Sanjeevi & Padding (Reference Sanjeevi and Padding2017) demonstrated that this scaling behaviour extends to higher Reynolds numbers, although the underlying physical mechanisms differ from the Stokes regime.

Several empirical correlations have been developed to characterise the lift coefficient across different flow regimes. For moderate Reynolds numbers ( $ Re \in [1, 240]$ ) and aspect ratios ( $ \lambda \in [1, 32]$ ), Ouchene et al. (Reference Ouchene, Khalij, Arcen and Tanière2016) developed the correlation

(3.20) \begin{align} C_{l,\alpha } = \left [ F(\lambda ) Re^{0.25} + \frac {G(\lambda )}{Re^{0.755}} \right ] \cos \alpha \sin ^{1.002^{Re}}\alpha , \end{align}

where $ F(\lambda ) = 0.1944(\lambda ^{-0.93} - 1)\ln (\lambda ) + 0.2127(\lambda - 1)^{0.47}$ and $G(\lambda ) = 1.9183(\lambda - 1)^{0.46} \ln (\lambda ) - 4.0573(\lambda ^{-1.61} - 1).$

Fröhlich et al. (Reference Fröhlich, Meinke and Schröder2020) adopted an alternative approach based on the maximum lift coefficient

(3.21) \begin{align} C_{l,\alpha } = 2 \sin \left (\psi _{\alpha }(R e, \lambda )\right ) \cos \left (\psi _{\alpha }(R e, \lambda )\right ) C_{l, max }(R e, \lambda ), \\[-28pt] \nonumber \end{align}

(3.22) \begin{align} C_{l, \textit{max} }(R e, \lambda )=f_{l, \textit{max}}(R e, \lambda ) \frac {C_{d, \textit{Stokes}, 90^\circ }-C_{d, \textit{Stokes}, 0^\circ }}{2}, \\[-28pt] \nonumber \end{align}

(3.23) \begin{align} f_{l, \textit{max} }(R e, \lambda )=1+0.34 R e^{0.88-0.05 \textit{ln} \lambda }, \\[-9pt] \nonumber \end{align}

where $\psi _{\alpha }(R e, \lambda )$ is a coordinate transformation that model the shift of the maximum lift coefficient towards higher inclination angles. It is defined as

(3.24) \begin{align} \psi _{\alpha }(R e, \lambda )=90\left (\frac {\alpha }{90}\right )^{f_{l, \textit{shift}}(R e, \lambda )}, \end{align}

where, $\alpha$ is in degree. The exponent $f_{l, \textit{shift}}(R e, \lambda )$ is obtained through curve fitting

(3.25) \begin{align} f_{l, \textit{shift}}(Re, \lambda )=\left \{\begin{array}{ll} 1+0.01(\ln \lambda )^{0.86}(\ln R e)^{1.77}, & R e\gt 1, \\[3pt] 1, & \text{otherwise}. \end{array}\right . \end{align}

The parameter $C_{l,max}$ represents the maximum lift coefficient over all orientations for fixed $ Re$ and $ \lambda$ and $C_{d, \textit{Stokes}, 0^\circ }$ and $C_{d, \textit{Stokes}, 90^\circ }$ are the Stokes drag coefficients in two specific directions defined in (3.6) and (3.7).
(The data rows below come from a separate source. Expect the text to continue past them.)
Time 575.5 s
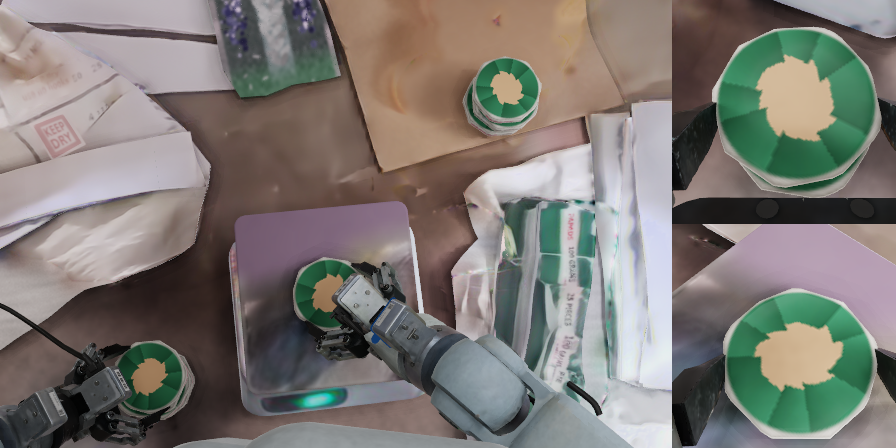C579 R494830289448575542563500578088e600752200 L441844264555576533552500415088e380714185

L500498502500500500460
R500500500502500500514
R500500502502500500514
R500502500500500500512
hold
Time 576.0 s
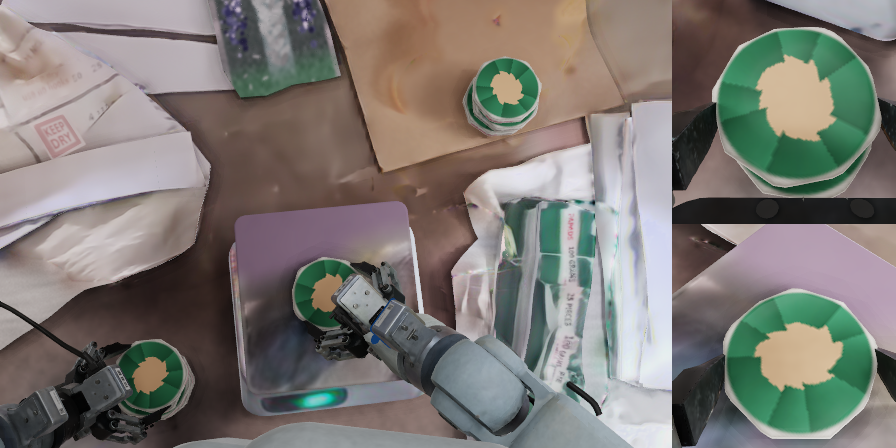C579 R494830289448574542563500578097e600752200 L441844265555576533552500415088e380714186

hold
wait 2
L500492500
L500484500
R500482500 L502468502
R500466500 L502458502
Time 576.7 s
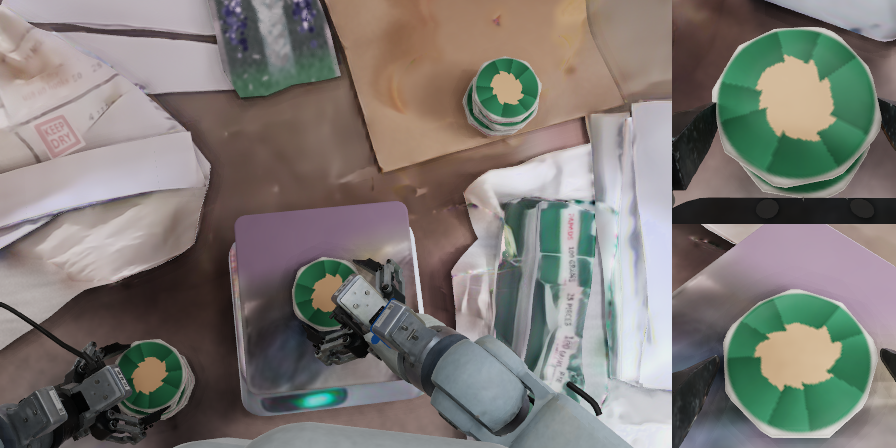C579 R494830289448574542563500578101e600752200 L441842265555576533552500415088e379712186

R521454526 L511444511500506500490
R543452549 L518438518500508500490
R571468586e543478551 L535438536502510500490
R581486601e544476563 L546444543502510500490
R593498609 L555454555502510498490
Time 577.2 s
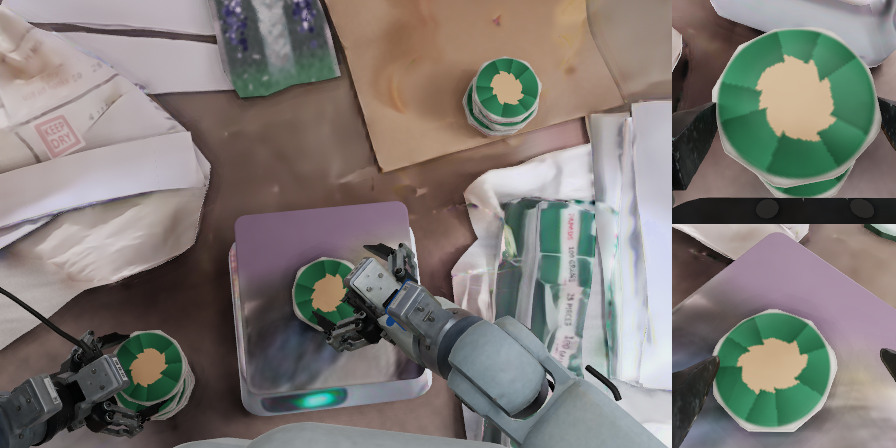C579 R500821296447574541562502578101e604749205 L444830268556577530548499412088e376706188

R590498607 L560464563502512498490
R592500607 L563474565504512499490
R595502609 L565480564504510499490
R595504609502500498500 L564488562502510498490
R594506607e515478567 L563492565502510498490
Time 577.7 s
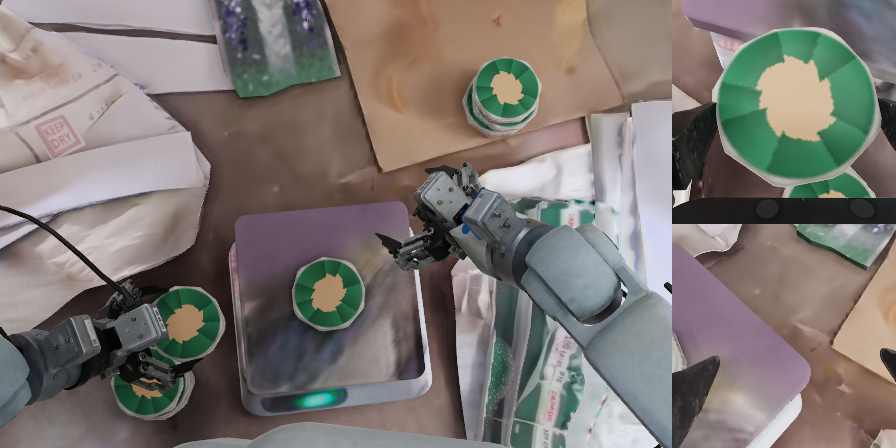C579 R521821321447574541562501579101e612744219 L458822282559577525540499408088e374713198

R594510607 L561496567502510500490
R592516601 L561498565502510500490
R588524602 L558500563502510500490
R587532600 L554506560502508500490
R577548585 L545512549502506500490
Sanjeevi et al. (Reference Sanjeevi, Dietiker and Padding2022) proposed a more general functional form

(3.26) \begin{align} C_{l,\alpha } = C_{l,mag} \sin \psi _{\alpha } \cos \psi _{\alpha }, \\[-28pt] \nonumber \end{align}

(3.27) \begin{align} C_{l, \textit{ mag }}=\left (\frac {b_{1}}{R e}+\frac {b_{2}}{R e^{b_{3}}}+b_{4}\right )(1-S)+S b_{5}, \\[-28pt] \nonumber \end{align}

(3.28) \begin{align} S=\frac {1}{1+e^{-0.01(R e-600)}}, \\[-12pt] \nonumber \end{align}

where $b_1$ – $b_5$ are fitting parameters that depend on the particle aspect ratio $\lambda$ , and $\psi _{\alpha }$ is skewness term which is a function of $\alpha$ , $ \textit{Re}$ and $\lambda$ .
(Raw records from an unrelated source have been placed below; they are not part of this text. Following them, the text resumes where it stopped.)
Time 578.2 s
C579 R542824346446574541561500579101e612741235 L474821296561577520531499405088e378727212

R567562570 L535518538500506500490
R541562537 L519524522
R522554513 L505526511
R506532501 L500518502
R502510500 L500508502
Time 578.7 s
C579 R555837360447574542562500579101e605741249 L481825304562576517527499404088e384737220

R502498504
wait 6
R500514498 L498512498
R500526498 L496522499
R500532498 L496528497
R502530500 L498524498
For the prolate spheroid adjacent to a plane wall, Fillingham et al. (Reference Fillingham, Vaddi, Bruning, Israel and Novosselov2021) proposed

(3.29) \begin{align} C_{l,\alpha } = \frac {3.663 \left [ 1 + Re^{0.165} (\lambda - 1)^{1.218} \sin ^2\alpha \right ]}{\left ( \lambda ^{2.021} Re^2 + 0.1173 \lambda ^{1.559} \right )^{0.22}}. \end{align}

These distinct formulations highlight the intricate dependence of the lift force on particle orientation, Reynolds number and aspect ratio across different flow regimes.

3.4. Pitching torque

When a non-spherical particle is subjected to a fluid flow, the centre of pressure of the resultant hydrodynamic force generally does not coincide with the particle’s centre of mass, thereby generating a pitching torque. This torque acts about the axis perpendicular to both the streamwise and wall-normal directions (i.e. the spanwise axis). Its sign and magnitude depend on the particle orientation and the local flow field, influencing the rotational dynamics of the particle. Analogous to the force coefficients, the pitching torque is characterised by a dimensionless torque coefficient, $C_m$ .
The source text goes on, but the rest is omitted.